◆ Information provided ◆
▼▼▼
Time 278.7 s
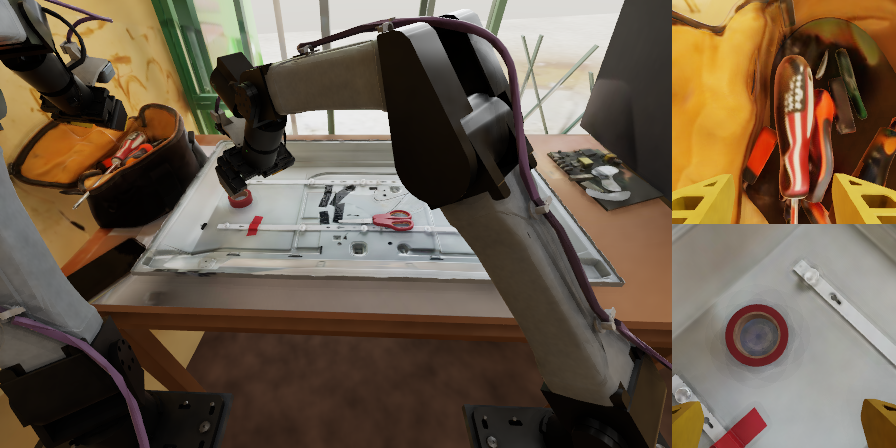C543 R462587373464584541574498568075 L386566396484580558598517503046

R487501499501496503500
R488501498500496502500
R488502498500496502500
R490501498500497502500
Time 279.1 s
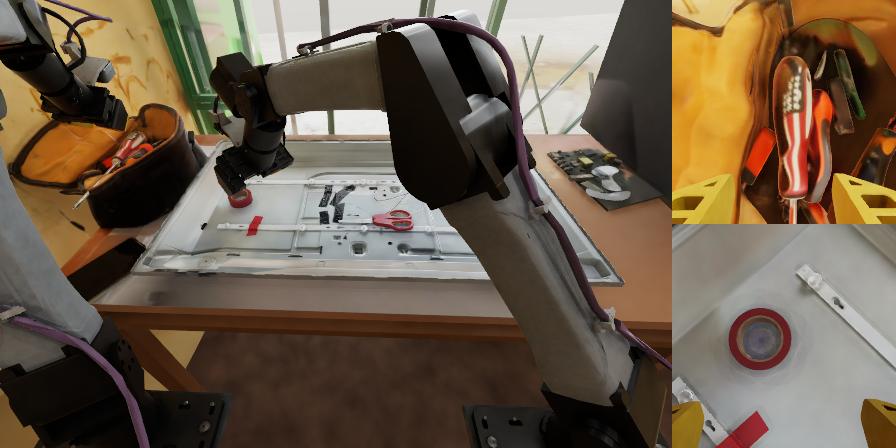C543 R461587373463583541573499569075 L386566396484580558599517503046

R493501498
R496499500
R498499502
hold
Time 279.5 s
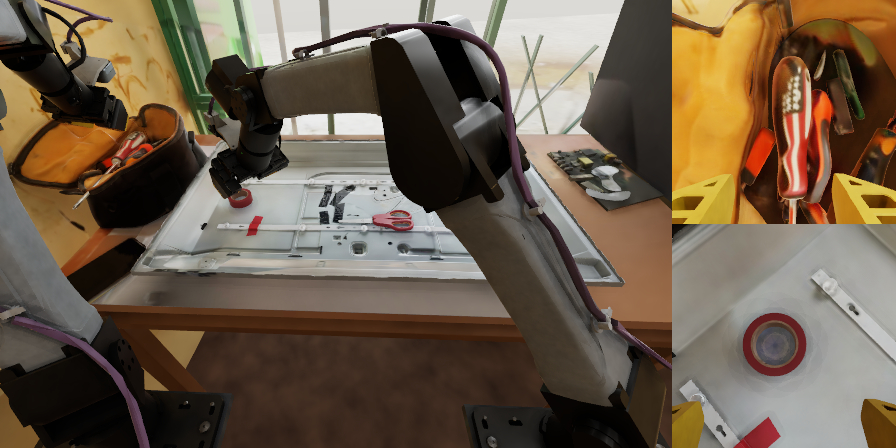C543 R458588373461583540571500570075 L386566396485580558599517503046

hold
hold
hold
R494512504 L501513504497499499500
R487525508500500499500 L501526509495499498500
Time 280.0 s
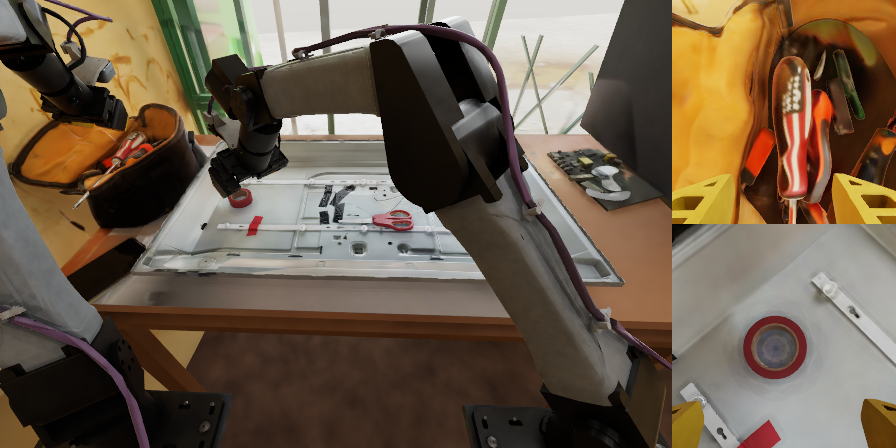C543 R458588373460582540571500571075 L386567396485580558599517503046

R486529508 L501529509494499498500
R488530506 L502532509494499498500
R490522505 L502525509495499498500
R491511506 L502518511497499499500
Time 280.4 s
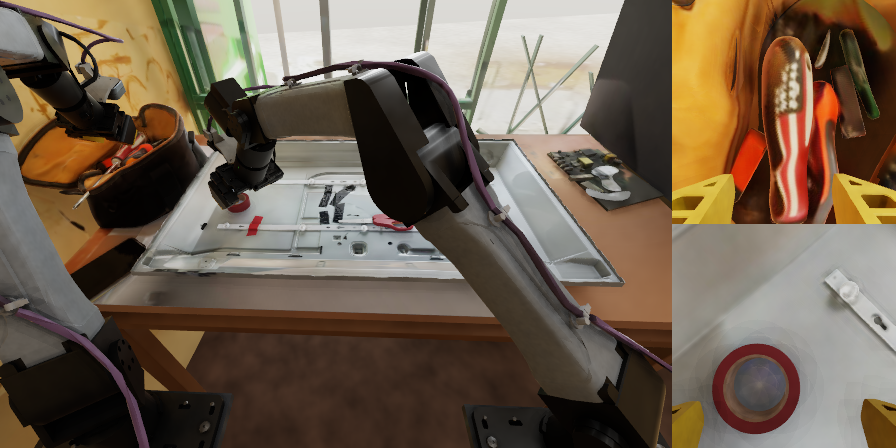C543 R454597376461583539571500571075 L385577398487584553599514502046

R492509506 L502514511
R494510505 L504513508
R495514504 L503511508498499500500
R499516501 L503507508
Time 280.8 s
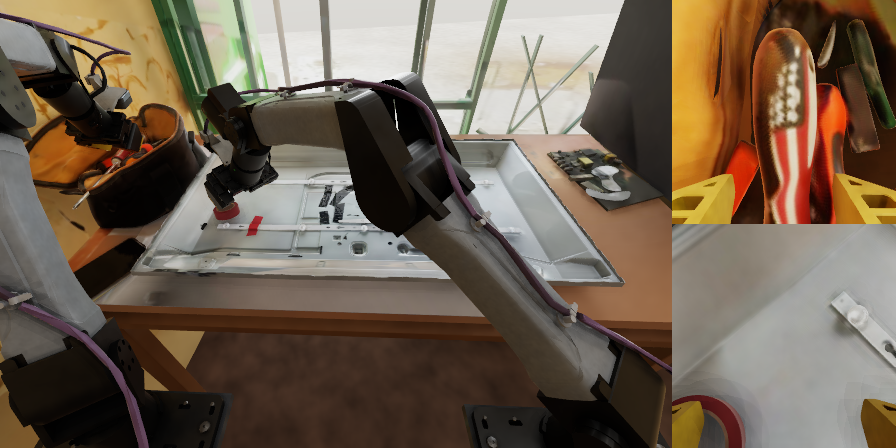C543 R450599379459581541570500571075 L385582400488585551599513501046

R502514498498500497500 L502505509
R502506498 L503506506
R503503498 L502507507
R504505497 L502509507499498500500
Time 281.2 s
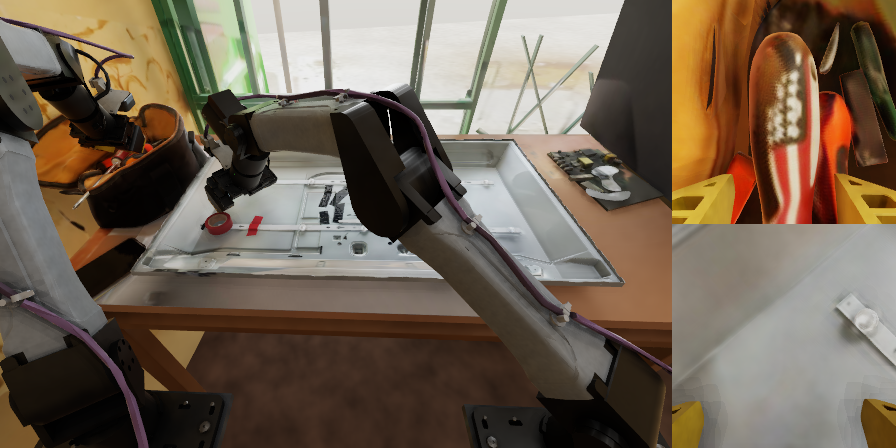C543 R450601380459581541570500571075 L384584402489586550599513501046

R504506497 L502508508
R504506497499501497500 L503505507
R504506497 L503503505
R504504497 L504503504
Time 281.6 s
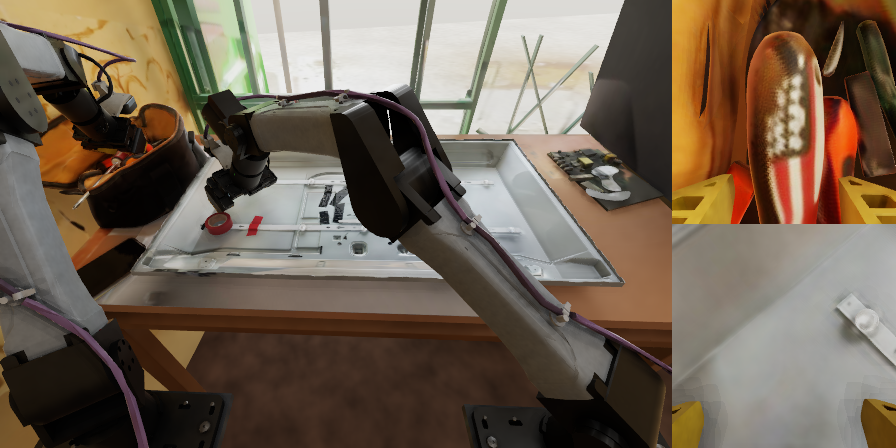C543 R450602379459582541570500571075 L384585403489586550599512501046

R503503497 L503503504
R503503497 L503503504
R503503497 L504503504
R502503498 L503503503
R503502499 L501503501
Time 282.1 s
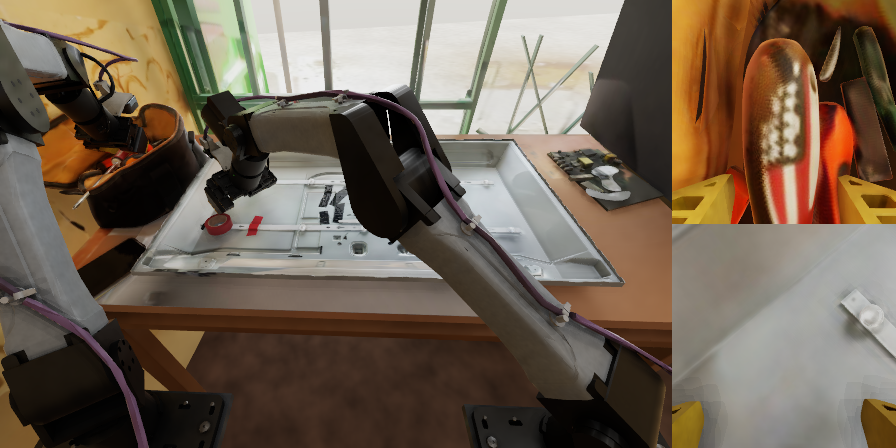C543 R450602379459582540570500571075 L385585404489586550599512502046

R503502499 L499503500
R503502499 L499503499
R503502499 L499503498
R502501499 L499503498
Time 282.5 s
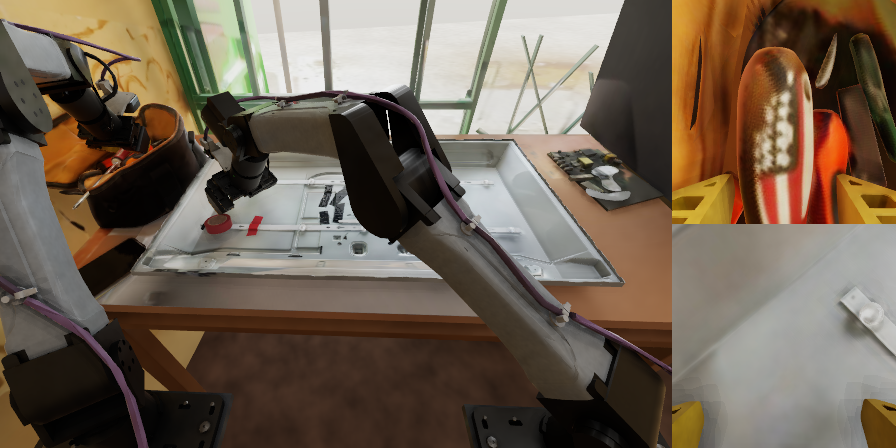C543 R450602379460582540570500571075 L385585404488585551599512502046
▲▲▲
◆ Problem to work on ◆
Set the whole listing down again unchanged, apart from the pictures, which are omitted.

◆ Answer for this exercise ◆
Time 278.7 s
C543 R462587373464584541574498568075 L386566396484580558598517503046

R487501499501496503500
R488501498500496502500
R488502498500496502500
R490501498500497502500
Time 279.1 s
C543 R461587373463583541573499569075 L386566396484580558599517503046

R493501498
R496499500
R498499502
hold
Time 279.5 s
C543 R458588373461583540571500570075 L386566396485580558599517503046

hold
hold
hold
R494512504 L501513504497499499500
R487525508500500499500 L501526509495499498500
Time 280.0 s
C543 R458588373460582540571500571075 L386567396485580558599517503046

R486529508 L501529509494499498500
R488530506 L502532509494499498500
R490522505 L502525509495499498500
R491511506 L502518511497499499500
Time 280.4 s
C543 R454597376461583539571500571075 L385577398487584553599514502046

R492509506 L502514511
R494510505 L504513508
R495514504 L503511508498499500500
R499516501 L503507508
Time 280.8 s
C543 R450599379459581541570500571075 L385582400488585551599513501046

R502514498498500497500 L502505509
R502506498 L503506506
R503503498 L502507507
R504505497 L502509507499498500500
Time 281.2 s
C543 R450601380459581541570500571075 L384584402489586550599513501046

R504506497 L502508508
R504506497499501497500 L503505507
R504506497 L503503505
R504504497 L504503504
Time 281.6 s
C543 R450602379459582541570500571075 L384585403489586550599512501046

R503503497 L503503504
R503503497 L503503504
R503503497 L504503504
R502503498 L503503503
R503502499 L501503501
Time 282.1 s
C543 R450602379459582540570500571075 L385585404489586550599512502046

R503502499 L499503500
R503502499 L499503499
R503502499 L499503498
R502501499 L499503498
Time 282.5 s
C543 R450602379460582540570500571075 L385585404488585551599512502046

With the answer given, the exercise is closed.